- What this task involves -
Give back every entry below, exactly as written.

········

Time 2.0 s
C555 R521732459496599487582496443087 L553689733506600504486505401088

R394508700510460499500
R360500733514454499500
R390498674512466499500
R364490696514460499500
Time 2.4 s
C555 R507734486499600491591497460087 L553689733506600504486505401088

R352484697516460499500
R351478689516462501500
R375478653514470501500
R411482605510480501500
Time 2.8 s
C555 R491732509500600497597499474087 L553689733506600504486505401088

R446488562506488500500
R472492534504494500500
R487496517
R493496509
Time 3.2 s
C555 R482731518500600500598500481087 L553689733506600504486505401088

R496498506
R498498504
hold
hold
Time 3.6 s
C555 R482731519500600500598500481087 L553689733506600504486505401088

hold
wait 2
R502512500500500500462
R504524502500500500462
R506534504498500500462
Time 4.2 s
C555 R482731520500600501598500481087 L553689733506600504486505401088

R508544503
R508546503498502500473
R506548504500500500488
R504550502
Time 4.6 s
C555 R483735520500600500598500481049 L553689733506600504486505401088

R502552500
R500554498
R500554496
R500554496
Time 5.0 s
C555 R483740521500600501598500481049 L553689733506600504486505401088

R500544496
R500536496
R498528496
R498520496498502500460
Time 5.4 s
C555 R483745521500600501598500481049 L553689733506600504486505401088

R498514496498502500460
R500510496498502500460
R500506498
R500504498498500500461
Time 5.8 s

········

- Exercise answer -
Time 2.0 s
C555 R521732459496599487582496443087 L553689733506600504486505401088

R394508700510460499500
R360500733514454499500
R390498674512466499500
R364490696514460499500
Time 2.4 s
C555 R507734486499600491591497460087 L553689733506600504486505401088

R352484697516460499500
R351478689516462501500
R375478653514470501500
R411482605510480501500
Time 2.8 s
C555 R491732509500600497597499474087 L553689733506600504486505401088

R446488562506488500500
R472492534504494500500
R487496517
R493496509
Time 3.2 s
C555 R482731518500600500598500481087 L553689733506600504486505401088

R496498506
R498498504
hold
hold
Time 3.6 s
C555 R482731519500600500598500481087 L553689733506600504486505401088

hold
wait 2
R502512500500500500462
R504524502500500500462
R506534504498500500462
Time 4.2 s
C555 R482731520500600501598500481087 L553689733506600504486505401088

R508544503
R508546503498502500473
R506548504500500500488
R504550502
Time 4.6 s
C555 R483735520500600500598500481049 L553689733506600504486505401088

R502552500
R500554498
R500554496
R500554496
Time 5.0 s
C555 R483740521500600501598500481049 L553689733506600504486505401088

R500544496
R500536496
R498528496
R498520496498502500460
Time 5.4 s
C555 R483745521500600501598500481049 L553689733506600504486505401088

R498514496498502500460
R500510496498502500460
R500506498
R500504498498500500461
Time 5.8 s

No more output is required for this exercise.